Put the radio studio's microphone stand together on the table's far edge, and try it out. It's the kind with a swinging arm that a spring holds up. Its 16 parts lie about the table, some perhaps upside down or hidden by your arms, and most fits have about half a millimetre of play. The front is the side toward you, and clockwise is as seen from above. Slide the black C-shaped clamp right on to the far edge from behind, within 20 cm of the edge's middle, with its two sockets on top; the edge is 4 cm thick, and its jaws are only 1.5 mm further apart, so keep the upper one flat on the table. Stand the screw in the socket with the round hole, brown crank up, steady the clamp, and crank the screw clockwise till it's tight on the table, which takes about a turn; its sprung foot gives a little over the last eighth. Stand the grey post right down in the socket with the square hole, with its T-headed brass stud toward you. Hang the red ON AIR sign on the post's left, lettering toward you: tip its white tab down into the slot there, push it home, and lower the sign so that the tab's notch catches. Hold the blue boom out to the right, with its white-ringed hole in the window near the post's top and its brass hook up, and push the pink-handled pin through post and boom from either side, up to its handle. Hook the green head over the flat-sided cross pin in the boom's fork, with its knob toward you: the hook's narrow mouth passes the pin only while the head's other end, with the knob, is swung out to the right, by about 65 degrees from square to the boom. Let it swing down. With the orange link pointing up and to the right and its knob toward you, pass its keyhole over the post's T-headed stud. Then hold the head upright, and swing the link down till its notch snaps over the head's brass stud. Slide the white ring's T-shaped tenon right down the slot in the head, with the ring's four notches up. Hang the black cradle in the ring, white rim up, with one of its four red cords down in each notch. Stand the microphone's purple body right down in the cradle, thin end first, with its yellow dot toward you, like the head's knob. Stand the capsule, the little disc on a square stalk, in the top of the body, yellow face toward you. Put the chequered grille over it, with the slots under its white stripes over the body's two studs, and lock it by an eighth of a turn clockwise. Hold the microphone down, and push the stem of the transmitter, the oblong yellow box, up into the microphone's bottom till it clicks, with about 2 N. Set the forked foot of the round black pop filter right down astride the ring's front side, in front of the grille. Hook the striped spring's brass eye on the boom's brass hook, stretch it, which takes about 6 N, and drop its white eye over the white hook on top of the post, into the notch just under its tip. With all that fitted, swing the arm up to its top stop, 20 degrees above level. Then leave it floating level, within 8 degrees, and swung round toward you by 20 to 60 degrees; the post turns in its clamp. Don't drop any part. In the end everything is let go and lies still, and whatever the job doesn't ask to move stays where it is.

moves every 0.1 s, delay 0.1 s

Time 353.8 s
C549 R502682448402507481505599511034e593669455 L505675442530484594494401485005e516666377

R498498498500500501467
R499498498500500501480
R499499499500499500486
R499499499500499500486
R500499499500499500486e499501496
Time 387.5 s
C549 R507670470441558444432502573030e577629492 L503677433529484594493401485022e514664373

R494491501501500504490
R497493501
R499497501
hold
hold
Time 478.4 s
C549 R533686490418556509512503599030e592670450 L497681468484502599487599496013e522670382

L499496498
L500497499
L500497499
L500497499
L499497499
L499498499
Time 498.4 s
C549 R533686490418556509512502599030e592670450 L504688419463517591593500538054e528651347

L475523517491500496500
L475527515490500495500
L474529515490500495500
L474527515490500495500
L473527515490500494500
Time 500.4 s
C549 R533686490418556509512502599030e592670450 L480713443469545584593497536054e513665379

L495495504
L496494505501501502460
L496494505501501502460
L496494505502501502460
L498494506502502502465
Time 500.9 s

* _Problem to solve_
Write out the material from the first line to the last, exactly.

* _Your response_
Put the radio studio's microphone stand together on the table's far edge, and try it out. It's the kind with a swinging arm that a spring holds up. Its 16 parts lie about the table, some perhaps upside down or hidden by your arms, and most fits have about half a millimetre of play. The front is the side toward you, and clockwise is as seen from above. Slide the black C-shaped clamp right on to the far edge from behind, within 20 cm of the edge's middle, with its two sockets on top; the edge is 4 cm thick, and its jaws are only 1.5 mm further apart, so keep the upper one flat on the table. Stand the screw in the socket with the round hole, brown crank up, steady the clamp, and crank the screw clockwise till it's tight on the table, which takes about a turn; its sprung foot gives a little over the last eighth. Stand the grey post right down in the socket with the square hole, with its T-headed brass stud toward you. Hang the red ON AIR sign on the post's left, lettering toward you: tip its white tab down into the slot there, push it home, and lower the sign so that the tab's notch catches. Hold the blue boom out to the right, with its white-ringed hole in the window near the post's top and its brass hook up, and push the pink-handled pin through post and boom from either side, up to its handle. Hook the green head over the flat-sided cross pin in the boom's fork, with its knob toward you: the hook's narrow mouth passes the pin only while the head's other end, with the knob, is swung out to the right, by about 65 degrees from square to the boom. Let it swing down. With the orange link pointing up and to the right and its knob toward you, pass its keyhole over the post's T-headed stud. Then hold the head upright, and swing the link down till its notch snaps over the head's brass stud. Slide the white ring's T-shaped tenon right down the slot in the head, with the ring's four notches up. Hang the black cradle in the ring, white rim up, with one of its four red cords down in each notch. Stand the microphone's purple body right down in the cradle, thin end first, with its yellow dot toward you, like the head's knob. Stand the capsule, the little disc on a square stalk, in the top of the body, yellow face toward you. Put the chequered grille over it, with the slots under its white stripes over the body's two studs, and lock it by an eighth of a turn clockwise. Hold the microphone down, and push the stem of the transmitter, the oblong yellow box, up into the microphone's bottom till it clicks, with about 2 N. Set the forked foot of the round black pop filter right down astride the ring's front side, in front of the grille. Hook the striped spring's brass eye on the boom's brass hook, stretch it, which takes about 6 N, and drop its white eye over the white hook on top of the post, into the notch just under its tip. With all that fitted, swing the arm up to its top stop, 20 degrees above level. Then leave it floating level, within 8 degrees, and swung round toward you by 20 to 60 degrees; the post turns in its clamp. Don't drop any part. In the end everything is let go and lies still, and whatever the job doesn't ask to move stays where it is.

moves every 0.1 s, delay 0.1 s

Time 353.8 s
C549 R502682448402507481505599511034e593669455 L505675442530484594494401485005e516666377

R498498498500500501467
R499498498500500501480
R499499499500499500486
R499499499500499500486
R500499499500499500486e499501496
Time 387.5 s
C549 R507670470441558444432502573030e577629492 L503677433529484594493401485022e514664373

R494491501501500504490
R497493501
R499497501
hold
hold
Time 478.4 s
C549 R533686490418556509512503599030e592670450 L497681468484502599487599496013e522670382

L499496498
L500497499
L500497499
L500497499
L499497499
L499498499
Time 498.4 s
C549 R533686490418556509512502599030e592670450 L504688419463517591593500538054e528651347

L475523517491500496500
L475527515490500495500
L474529515490500495500
L474527515490500495500
L473527515490500494500
Time 500.4 s
C549 R533686490418556509512502599030e592670450 L480713443469545584593497536054e513665379

L495495504
L496494505501501502460
L496494505501501502460
L496494505502501502460
L498494506502502502465
Time 500.9 s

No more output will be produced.